APRIL 9, 2020 @ 1700 GMT | FILE – In this April 21, 1970 file photo, Apollo 13 commander James A. Lovell Jr., left, opens the astronauts televised news conference at the Manned Spacecraft Center, Houston, by saying “I’m not a superstitious man” alluding to the number 13 and the trouble that befell the flight. With Lovell are his fellow crew members, command module pilot John Swigert, center, and lunar module pilot Fred Haise. With their moon-bound spacecraft wrecked by an oxygen tank explosion on April 13, 1970, the astronauts urgently radioed, “Houston, we’ve had a problem here.” Screenwriters for the 1995 film “Apollo 13″ wanted to punch that up. Thus was born “Houston, we have a problem.” (AP Photo)

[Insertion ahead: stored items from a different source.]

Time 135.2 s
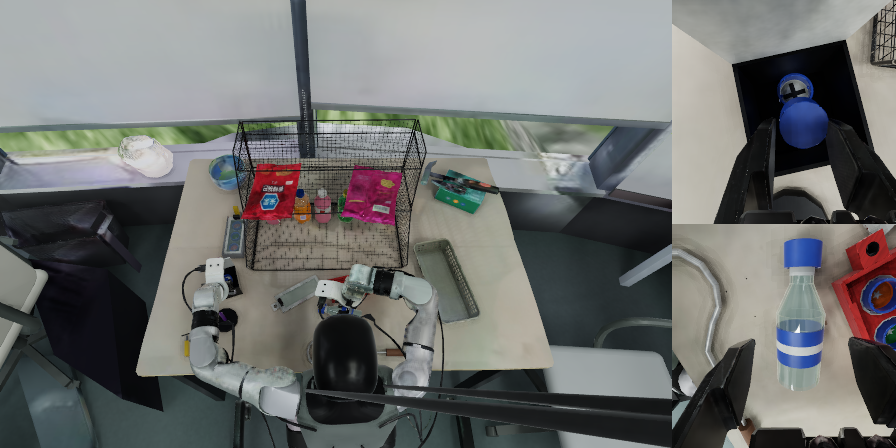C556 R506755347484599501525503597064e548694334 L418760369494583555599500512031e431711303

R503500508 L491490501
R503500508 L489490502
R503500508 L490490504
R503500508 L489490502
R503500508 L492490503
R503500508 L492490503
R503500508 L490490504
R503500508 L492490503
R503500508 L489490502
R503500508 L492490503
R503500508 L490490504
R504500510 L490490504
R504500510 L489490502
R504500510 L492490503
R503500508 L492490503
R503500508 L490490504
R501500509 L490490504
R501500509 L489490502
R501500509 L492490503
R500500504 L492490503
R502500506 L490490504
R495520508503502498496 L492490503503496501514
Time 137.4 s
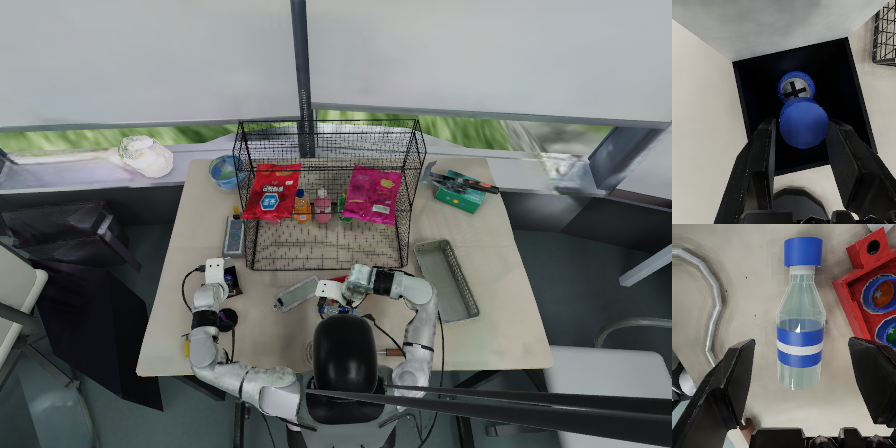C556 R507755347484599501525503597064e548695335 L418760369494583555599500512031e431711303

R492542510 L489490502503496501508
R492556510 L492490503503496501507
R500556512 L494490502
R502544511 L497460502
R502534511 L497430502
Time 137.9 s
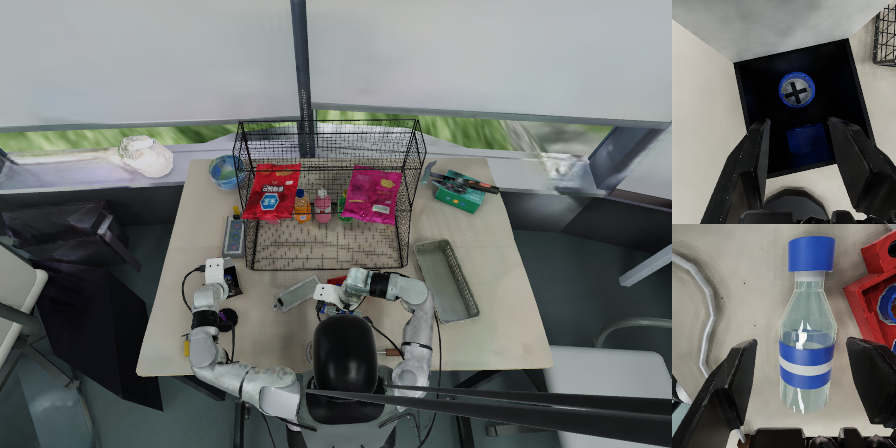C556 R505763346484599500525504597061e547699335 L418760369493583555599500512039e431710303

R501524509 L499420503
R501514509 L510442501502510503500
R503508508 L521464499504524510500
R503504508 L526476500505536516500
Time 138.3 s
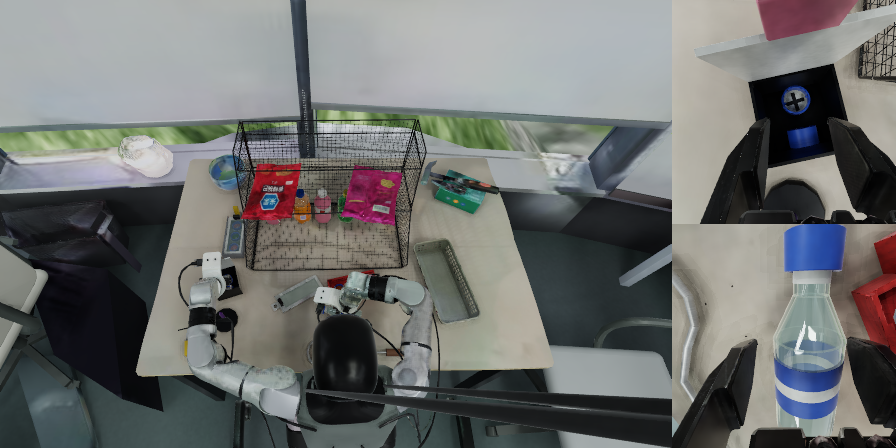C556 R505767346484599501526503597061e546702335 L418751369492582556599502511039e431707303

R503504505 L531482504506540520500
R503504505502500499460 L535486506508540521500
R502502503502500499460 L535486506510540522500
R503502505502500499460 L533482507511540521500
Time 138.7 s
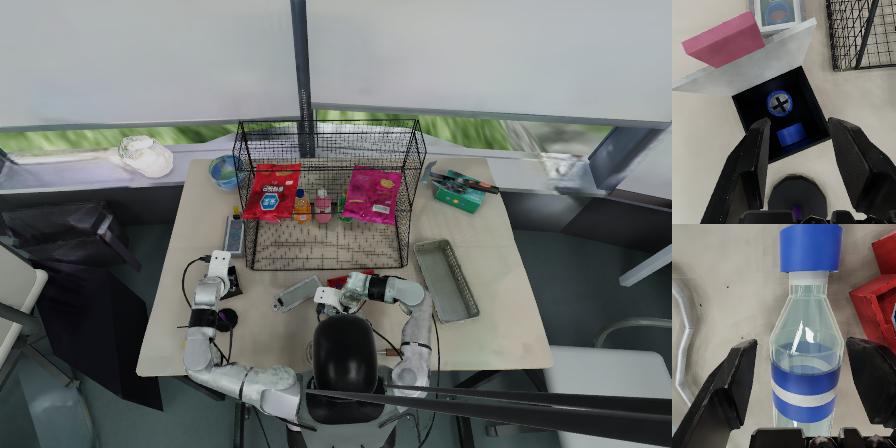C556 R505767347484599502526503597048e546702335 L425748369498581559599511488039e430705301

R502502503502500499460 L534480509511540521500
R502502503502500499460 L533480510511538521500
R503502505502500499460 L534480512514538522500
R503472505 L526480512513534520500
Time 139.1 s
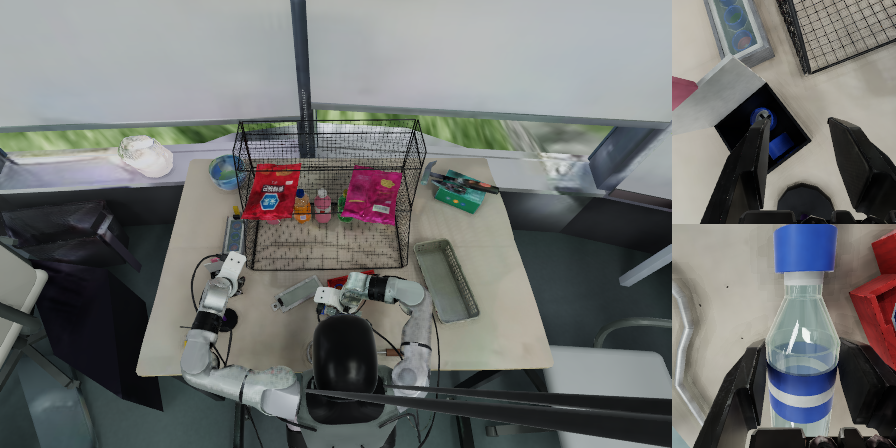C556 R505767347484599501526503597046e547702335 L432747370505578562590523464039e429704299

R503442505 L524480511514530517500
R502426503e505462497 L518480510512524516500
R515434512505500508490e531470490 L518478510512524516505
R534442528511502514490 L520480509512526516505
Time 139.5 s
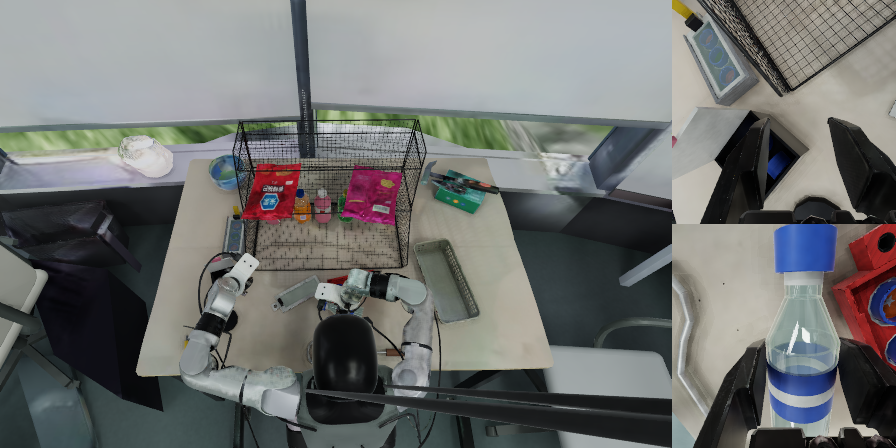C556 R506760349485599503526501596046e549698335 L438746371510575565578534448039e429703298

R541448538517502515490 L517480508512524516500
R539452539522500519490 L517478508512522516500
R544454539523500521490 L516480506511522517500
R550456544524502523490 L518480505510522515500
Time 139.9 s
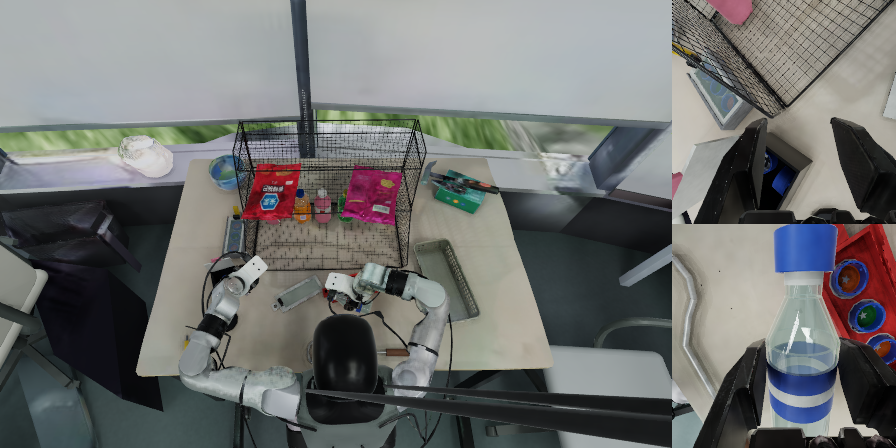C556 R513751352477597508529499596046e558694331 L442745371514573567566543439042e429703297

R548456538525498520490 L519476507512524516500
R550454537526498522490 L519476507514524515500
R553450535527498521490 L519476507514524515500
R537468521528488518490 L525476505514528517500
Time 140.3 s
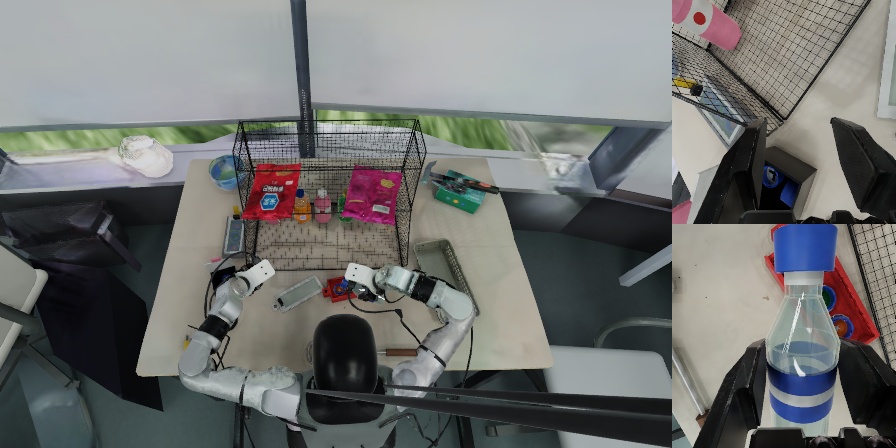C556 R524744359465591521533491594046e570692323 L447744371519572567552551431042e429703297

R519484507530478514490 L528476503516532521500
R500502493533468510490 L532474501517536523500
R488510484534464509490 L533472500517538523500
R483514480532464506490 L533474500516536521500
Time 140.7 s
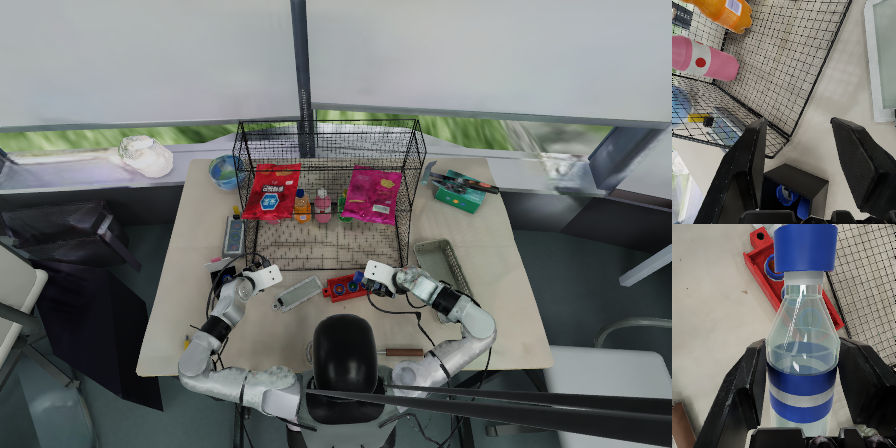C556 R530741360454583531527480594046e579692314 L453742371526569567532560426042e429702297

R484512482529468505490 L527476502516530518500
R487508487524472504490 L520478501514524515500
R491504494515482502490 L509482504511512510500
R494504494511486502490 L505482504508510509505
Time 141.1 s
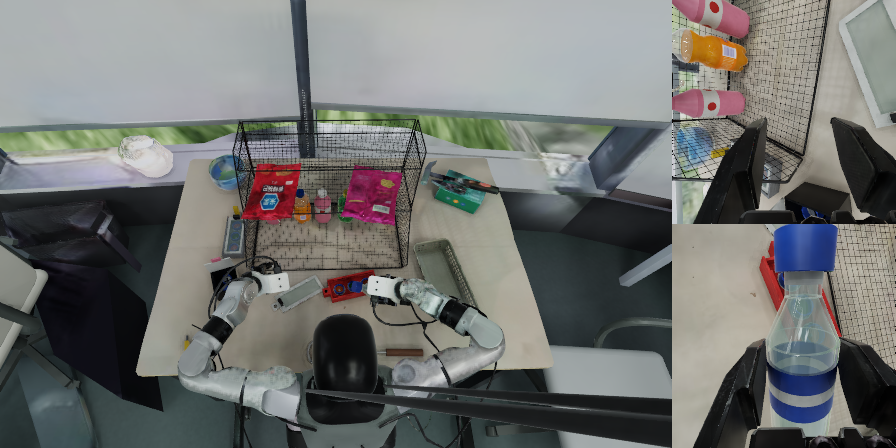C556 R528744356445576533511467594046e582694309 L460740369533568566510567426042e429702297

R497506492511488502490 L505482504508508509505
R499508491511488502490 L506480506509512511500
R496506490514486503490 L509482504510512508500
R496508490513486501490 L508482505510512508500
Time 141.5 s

CAPE CANAVERAL, Fla. (AP) — Apollo 13′s best known quotes originated not in space or Mission Control, but in Hollywood.

Their moon-bound spacecraft wrecked by an oxygen tank explosion on April 13, 1970, the astronauts urgently radioed, “Houston, we’ve had a problem here.”

Screenwriters for the 1995 film “Apollo 13″ wanted to punch that up. Thus was born “Houston, we have a problem.”

Even more artistic license was taken with NASA flight director Gene Kranz’ mobilizing speech to his team in Houston.